The lack of foreign reserves also creates problems for importing critical goods. Without enough dollars or euros, Syria cannot easily buy fuel, medicine, or food from abroad. This affects the daily lives of many people in the country.
- Reliance on Informal Markets: Syria cannot borrow money from international capital markets. Because of this, it depends on money that comes from other informal sources. These include remittances sent home by Syrians living in other countries, goods smuggled across borders, and unofficial transfers of dollars inside the country.
These sources of income are not reliable. They change from month to month and are hard for the government to monitor or control. This makes it difficult to build a clear or stable currency policy. The economy becomes unpredictable, and planning for the future becomes very hard.
- Mounting External Debt: Syria continues to add to its external debt. This includes loans for military support and rebuilding the country, mainly from allies like Russia and Iran. There are also debts from before the war that still need to be paid.
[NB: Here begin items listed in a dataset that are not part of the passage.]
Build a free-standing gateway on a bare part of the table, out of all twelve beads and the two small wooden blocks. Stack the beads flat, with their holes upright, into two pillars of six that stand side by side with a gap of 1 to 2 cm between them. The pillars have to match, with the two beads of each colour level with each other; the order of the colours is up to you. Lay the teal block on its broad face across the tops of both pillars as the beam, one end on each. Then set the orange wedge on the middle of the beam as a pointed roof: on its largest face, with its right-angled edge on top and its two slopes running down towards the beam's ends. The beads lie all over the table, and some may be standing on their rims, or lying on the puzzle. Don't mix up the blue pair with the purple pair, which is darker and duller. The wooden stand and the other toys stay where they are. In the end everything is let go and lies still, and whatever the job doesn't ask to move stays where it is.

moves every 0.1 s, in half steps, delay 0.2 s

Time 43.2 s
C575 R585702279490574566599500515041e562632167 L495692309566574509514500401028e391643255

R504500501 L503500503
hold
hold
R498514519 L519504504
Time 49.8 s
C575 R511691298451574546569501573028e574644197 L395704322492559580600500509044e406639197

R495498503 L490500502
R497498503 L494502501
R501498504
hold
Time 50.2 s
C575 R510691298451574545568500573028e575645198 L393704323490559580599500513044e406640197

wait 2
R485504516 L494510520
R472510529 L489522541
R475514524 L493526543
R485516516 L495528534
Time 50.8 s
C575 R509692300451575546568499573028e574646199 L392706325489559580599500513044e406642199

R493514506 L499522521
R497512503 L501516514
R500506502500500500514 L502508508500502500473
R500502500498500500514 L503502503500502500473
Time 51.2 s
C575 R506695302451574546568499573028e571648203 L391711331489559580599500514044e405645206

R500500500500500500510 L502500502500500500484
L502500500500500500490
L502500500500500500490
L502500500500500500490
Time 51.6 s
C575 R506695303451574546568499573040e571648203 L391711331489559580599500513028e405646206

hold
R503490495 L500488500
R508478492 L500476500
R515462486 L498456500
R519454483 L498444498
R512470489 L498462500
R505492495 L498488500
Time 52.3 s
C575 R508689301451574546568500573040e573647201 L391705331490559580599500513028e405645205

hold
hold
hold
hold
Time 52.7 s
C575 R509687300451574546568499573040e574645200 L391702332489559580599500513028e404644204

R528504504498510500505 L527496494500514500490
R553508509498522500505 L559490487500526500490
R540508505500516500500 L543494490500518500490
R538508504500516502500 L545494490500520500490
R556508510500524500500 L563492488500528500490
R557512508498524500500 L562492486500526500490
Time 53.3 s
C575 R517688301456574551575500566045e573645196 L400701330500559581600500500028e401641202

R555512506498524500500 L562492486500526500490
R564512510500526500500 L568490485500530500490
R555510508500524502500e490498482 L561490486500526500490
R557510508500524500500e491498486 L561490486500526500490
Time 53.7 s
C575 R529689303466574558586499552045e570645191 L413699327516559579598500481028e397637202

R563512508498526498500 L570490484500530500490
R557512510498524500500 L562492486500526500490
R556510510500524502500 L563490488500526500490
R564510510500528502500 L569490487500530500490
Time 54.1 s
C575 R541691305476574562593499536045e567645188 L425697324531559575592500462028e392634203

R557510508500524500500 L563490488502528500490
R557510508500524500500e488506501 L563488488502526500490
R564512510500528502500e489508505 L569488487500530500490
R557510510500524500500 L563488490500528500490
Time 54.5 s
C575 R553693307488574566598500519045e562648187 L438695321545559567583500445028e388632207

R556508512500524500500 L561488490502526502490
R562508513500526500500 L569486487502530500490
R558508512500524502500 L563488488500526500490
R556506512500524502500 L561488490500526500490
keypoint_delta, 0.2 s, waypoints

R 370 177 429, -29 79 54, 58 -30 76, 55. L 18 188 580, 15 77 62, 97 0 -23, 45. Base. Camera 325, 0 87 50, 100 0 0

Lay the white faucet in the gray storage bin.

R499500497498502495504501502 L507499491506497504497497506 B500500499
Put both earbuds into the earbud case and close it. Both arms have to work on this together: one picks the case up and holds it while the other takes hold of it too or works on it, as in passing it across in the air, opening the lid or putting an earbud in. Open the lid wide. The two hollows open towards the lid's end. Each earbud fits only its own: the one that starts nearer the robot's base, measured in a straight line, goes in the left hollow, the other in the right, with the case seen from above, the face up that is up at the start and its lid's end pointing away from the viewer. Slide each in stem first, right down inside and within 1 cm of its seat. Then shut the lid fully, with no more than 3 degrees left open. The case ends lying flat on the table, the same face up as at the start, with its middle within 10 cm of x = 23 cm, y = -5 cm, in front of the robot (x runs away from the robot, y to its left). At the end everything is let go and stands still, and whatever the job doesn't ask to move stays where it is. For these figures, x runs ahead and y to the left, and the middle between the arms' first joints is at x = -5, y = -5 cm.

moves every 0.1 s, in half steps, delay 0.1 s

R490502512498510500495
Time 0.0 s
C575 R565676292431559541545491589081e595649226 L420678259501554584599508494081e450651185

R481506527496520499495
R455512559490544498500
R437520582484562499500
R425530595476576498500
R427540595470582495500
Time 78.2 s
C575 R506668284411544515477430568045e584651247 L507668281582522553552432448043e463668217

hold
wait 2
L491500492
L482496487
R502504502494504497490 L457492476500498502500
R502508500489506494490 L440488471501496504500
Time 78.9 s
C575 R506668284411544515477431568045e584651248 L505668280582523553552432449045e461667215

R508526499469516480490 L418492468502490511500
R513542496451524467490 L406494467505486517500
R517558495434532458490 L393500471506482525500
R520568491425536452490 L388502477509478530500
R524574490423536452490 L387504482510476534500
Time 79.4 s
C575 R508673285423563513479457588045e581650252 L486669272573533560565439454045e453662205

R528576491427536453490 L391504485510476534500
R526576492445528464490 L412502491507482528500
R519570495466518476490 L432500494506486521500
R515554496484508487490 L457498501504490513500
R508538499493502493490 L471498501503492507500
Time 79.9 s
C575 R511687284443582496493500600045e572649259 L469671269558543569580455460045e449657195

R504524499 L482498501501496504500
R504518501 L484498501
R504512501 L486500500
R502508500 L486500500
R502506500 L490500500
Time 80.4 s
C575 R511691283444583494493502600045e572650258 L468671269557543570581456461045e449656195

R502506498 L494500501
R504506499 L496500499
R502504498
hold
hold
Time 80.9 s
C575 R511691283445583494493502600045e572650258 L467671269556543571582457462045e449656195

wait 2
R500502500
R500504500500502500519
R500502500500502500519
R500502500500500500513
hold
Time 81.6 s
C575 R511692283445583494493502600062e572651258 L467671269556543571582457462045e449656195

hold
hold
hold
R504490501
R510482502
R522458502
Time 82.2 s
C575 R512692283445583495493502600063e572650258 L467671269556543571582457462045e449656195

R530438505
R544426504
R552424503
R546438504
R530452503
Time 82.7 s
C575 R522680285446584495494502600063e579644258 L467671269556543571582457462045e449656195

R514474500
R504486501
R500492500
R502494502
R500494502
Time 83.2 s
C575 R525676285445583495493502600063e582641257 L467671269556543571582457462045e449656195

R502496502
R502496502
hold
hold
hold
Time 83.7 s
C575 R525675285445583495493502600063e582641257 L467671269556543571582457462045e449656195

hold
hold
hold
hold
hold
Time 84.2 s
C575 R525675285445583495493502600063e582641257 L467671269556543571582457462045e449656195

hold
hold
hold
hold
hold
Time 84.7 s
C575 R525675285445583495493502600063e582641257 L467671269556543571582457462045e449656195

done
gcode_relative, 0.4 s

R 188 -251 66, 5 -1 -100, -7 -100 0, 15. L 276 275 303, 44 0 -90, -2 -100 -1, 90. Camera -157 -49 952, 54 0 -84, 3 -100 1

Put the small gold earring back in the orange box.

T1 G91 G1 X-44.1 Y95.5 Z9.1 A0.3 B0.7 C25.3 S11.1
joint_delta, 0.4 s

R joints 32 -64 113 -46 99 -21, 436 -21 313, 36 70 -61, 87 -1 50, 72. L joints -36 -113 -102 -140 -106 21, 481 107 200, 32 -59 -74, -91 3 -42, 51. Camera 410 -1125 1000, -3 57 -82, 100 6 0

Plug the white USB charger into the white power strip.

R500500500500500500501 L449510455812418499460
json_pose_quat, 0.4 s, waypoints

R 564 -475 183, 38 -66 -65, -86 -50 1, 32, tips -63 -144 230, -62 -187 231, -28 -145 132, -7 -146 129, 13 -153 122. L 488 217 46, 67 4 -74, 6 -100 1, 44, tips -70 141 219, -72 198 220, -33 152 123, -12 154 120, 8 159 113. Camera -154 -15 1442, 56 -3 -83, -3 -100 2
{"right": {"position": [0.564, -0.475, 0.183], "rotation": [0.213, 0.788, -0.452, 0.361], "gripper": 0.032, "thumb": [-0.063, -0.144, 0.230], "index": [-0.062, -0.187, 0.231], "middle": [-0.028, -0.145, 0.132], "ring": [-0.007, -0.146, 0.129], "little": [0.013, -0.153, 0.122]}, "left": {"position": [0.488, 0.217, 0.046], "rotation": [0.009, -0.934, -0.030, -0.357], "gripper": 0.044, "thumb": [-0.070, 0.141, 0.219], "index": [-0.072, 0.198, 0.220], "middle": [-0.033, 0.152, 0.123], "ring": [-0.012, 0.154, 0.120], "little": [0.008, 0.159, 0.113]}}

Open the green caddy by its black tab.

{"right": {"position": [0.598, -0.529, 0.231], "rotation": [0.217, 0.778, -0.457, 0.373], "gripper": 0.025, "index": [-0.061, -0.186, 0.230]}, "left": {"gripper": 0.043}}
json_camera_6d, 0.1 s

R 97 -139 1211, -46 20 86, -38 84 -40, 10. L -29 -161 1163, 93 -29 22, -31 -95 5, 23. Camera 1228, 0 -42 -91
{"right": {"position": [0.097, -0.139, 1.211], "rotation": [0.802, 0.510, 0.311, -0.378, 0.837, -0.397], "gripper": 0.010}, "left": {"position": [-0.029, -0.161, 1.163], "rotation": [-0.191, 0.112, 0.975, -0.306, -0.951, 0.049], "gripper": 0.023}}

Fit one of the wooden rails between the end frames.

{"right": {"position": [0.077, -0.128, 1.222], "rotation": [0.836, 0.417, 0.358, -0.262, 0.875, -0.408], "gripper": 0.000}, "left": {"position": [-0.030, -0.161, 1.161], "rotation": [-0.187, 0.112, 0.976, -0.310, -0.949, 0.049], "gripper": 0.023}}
Over time, Syria will need to restructure its debt. But before creditors agree to any changes, they will ask the government to make reforms. These reforms could include changes to economic policy, increased transparency, and better financial management.
Final Thoughts:
It’s completely understandable why many Syrians want the pound to go back to its pre-crisis value. Life was simpler, and financial stress wasn’t crushing every household. But the truth is, currencies don’t work like time machines. The Syrian pound reflects the health of the economy, not its history.
A revaluation to pre-war levels is not just unlikely—it’s nearly impossible without a complete economic overhaul, debt restructuring, political stability, and reintegration into the global financial system.
That doesn’t mean Syria is doomed forever. Currency stability can be achieved. Rebuilding takes time, policy discipline, and international cooperation. But rather than chasing old numbers, Syria would be better served by setting new, realistic goals for economic recovery.
The past may feel familiar, but the future must be forged with clarity—not blurry dreams.
Because sometimes, the real strength of a currency isn’t in going back—but in moving forward.